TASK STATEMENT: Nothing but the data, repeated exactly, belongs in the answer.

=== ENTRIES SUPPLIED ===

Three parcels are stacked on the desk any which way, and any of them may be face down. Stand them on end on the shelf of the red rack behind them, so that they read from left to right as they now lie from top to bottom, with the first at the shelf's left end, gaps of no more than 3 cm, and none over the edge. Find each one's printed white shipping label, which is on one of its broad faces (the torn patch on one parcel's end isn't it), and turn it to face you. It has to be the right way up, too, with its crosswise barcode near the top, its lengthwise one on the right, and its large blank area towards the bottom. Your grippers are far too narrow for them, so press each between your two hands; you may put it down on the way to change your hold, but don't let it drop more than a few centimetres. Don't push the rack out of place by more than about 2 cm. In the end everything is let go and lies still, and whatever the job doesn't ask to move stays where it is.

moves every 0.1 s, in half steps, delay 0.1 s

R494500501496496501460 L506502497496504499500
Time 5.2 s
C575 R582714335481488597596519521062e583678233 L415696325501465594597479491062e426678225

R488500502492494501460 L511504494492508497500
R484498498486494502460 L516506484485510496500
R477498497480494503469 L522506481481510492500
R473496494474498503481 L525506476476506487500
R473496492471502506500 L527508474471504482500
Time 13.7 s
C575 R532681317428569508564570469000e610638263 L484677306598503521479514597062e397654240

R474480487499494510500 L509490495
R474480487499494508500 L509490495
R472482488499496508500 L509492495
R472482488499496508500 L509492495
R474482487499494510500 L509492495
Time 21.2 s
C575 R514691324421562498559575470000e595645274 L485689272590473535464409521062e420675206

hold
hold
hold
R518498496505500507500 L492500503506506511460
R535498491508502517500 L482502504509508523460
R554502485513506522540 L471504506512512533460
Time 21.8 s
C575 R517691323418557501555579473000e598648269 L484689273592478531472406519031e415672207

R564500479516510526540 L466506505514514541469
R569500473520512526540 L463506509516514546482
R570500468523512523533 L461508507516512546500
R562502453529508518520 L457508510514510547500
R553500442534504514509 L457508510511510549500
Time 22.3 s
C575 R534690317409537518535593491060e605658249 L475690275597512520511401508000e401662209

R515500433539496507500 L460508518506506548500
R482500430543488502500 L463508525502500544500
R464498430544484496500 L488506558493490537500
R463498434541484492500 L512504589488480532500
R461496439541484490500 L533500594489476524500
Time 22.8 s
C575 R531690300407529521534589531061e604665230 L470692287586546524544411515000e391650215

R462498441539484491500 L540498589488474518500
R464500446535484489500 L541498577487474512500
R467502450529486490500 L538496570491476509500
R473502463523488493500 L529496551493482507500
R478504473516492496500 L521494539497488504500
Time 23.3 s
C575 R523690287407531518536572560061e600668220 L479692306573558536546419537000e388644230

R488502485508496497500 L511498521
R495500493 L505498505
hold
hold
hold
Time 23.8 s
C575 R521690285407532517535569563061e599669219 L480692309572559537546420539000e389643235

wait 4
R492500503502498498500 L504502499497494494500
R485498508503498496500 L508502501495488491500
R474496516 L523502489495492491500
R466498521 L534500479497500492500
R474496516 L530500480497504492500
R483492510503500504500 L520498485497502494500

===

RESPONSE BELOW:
Three parcels are stacked on the desk any which way, and any of them may be face down. Stand them on end on the shelf of the red rack behind them, so that they read from left to right as they now lie from top to bottom, with the first at the shelf's left end, gaps of no more than 3 cm, and none over the edge. Find each one's printed white shipping label, which is on one of its broad faces (the torn patch on one parcel's end isn't it), and turn it to face you. It has to be the right way up, too, with its crosswise barcode near the top, its lengthwise one on the right, and its large blank area towards the bottom. Your grippers are far too narrow for them, so press each between your two hands; you may put it down on the way to change your hold, but don't let it drop more than a few centimetres. Don't push the rack out of place by more than about 2 cm. In the end everything is let go and lies still, and whatever the job doesn't ask to move stays where it is.

moves every 0.1 s, in half steps, delay 0.1 s

R494500501496496501460 L506502497496504499500
Time 5.2 s
C575 R582714335481488597596519521062e583678233 L415696325501465594597479491062e426678225

R488500502492494501460 L511504494492508497500
R484498498486494502460 L516506484485510496500
R477498497480494503469 L522506481481510492500
R473496494474498503481 L525506476476506487500
R473496492471502506500 L527508474471504482500
Time 13.7 s
C575 R532681317428569508564570469000e610638263 L484677306598503521479514597062e397654240

R474480487499494510500 L509490495
R474480487499494508500 L509490495
R472482488499496508500 L509492495
R472482488499496508500 L509492495
R474482487499494510500 L509492495
Time 21.2 s
C575 R514691324421562498559575470000e595645274 L485689272590473535464409521062e420675206

hold
hold
hold
R518498496505500507500 L492500503506506511460
R535498491508502517500 L482502504509508523460
R554502485513506522540 L471504506512512533460
Time 21.8 s
C575 R517691323418557501555579473000e598648269 L484689273592478531472406519031e415672207

R564500479516510526540 L466506505514514541469
R569500473520512526540 L463506509516514546482
R570500468523512523533 L461508507516512546500
R562502453529508518520 L457508510514510547500
R553500442534504514509 L457508510511510549500
Time 22.3 s
C575 R534690317409537518535593491060e605658249 L475690275597512520511401508000e401662209

R515500433539496507500 L460508518506506548500
R482500430543488502500 L463508525502500544500
R464498430544484496500 L488506558493490537500
R463498434541484492500 L512504589488480532500
R461496439541484490500 L533500594489476524500
Time 22.8 s
C575 R531690300407529521534589531061e604665230 L470692287586546524544411515000e391650215

R462498441539484491500 L540498589488474518500
R464500446535484489500 L541498577487474512500
R467502450529486490500 L538496570491476509500
R473502463523488493500 L529496551493482507500
R478504473516492496500 L521494539497488504500
Time 23.3 s
C575 R523690287407531518536572560061e600668220 L479692306573558536546419537000e388644230

R488502485508496497500 L511498521
R495500493 L505498505
hold
hold
hold
Time 23.8 s
C575 R521690285407532517535569563061e599669219 L480692309572559537546420539000e389643235

wait 4
R492500503502498498500 L504502499497494494500
R485498508503498496500 L508502501495488491500
R474496516 L523502489495492491500
R466498521 L534500479497500492500
R474496516 L530500480497504492500
R483492510503500504500 L520498485497502494500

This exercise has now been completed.